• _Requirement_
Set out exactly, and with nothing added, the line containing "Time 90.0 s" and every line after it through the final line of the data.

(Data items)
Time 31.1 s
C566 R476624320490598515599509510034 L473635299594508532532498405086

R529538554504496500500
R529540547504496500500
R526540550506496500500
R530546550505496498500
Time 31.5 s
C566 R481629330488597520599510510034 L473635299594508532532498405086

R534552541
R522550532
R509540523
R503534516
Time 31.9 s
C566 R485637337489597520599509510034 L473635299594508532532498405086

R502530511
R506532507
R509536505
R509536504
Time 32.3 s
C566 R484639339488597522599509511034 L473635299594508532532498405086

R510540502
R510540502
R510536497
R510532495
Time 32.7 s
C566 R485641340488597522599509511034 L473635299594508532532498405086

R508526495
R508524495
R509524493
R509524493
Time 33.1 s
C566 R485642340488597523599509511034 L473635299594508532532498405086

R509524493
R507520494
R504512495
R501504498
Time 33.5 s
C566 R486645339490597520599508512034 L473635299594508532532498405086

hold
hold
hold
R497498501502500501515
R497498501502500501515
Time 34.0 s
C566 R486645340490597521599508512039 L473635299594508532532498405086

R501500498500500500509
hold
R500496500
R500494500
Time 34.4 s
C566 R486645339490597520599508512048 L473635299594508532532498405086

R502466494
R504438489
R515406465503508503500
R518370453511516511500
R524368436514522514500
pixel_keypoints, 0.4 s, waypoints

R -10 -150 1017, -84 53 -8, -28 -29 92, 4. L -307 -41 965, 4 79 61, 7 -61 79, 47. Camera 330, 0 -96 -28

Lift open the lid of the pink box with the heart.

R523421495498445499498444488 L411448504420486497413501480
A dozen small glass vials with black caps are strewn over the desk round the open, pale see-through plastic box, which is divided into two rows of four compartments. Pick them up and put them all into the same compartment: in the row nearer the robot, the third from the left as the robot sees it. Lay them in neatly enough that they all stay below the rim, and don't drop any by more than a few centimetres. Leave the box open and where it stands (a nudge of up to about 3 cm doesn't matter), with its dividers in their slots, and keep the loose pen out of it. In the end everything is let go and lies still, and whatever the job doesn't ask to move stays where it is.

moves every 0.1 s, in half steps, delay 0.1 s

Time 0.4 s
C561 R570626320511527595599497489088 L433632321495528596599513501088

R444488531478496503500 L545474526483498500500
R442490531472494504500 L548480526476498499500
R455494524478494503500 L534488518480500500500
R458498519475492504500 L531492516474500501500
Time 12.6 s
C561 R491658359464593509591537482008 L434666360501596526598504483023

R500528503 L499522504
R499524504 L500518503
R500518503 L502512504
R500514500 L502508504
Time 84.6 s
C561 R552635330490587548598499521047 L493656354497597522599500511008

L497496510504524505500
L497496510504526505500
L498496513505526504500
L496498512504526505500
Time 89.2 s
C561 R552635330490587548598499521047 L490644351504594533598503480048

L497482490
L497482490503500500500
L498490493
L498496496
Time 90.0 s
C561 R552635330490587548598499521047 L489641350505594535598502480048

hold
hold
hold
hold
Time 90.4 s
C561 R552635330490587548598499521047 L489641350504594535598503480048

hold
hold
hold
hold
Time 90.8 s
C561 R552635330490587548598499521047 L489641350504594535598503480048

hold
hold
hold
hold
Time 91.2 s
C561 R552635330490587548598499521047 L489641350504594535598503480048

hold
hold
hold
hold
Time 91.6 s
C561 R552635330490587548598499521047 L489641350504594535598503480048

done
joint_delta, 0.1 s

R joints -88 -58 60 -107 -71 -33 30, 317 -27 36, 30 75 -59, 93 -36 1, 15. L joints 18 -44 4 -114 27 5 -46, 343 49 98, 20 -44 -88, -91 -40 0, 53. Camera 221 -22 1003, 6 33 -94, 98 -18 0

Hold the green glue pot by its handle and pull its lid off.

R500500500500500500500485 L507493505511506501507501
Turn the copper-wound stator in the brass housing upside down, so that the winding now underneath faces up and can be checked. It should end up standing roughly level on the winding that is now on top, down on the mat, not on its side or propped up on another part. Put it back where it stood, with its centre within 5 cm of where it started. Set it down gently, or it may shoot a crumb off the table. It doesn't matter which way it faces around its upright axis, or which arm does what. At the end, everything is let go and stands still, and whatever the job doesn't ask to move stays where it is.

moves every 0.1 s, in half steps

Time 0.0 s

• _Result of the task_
Time 90.0 s
C561 R552635330490587548598499521047 L489641350505594535598502480048

hold
hold
hold
hold
Time 90.4 s
C561 R552635330490587548598499521047 L489641350504594535598503480048

hold
hold
hold
hold
Time 90.8 s
C561 R552635330490587548598499521047 L489641350504594535598503480048

hold
hold
hold
hold
Time 91.2 s
C561 R552635330490587548598499521047 L489641350504594535598503480048

hold
hold
hold
hold
Time 91.6 s
C561 R552635330490587548598499521047 L489641350504594535598503480048

done
joint_delta, 0.1 s

R joints -88 -58 60 -107 -71 -33 30, 317 -27 36, 30 75 -59, 93 -36 1, 15. L joints 18 -44 4 -114 27 5 -46, 343 49 98, 20 -44 -88, -91 -40 0, 53. Camera 221 -22 1003, 6 33 -94, 98 -18 0

Hold the green glue pot by its handle and pull its lid off.

R500500500500500500500485 L507493505511506501507501
Turn the copper-wound stator in the brass housing upside down, so that the winding now underneath faces up and can be checked. It should end up standing roughly level on the winding that is now on top, down on the mat, not on its side or propped up on another part. Put it back where it stood, with its centre within 5 cm of where it started. Set it down gently, or it may shoot a crumb off the table. It doesn't matter which way it faces around its upright axis, or which arm does what. At the end, everything is let go and stands still, and whatever the job doesn't ask to move stays where it is.

moves every 0.1 s, in half steps

Time 0.0 s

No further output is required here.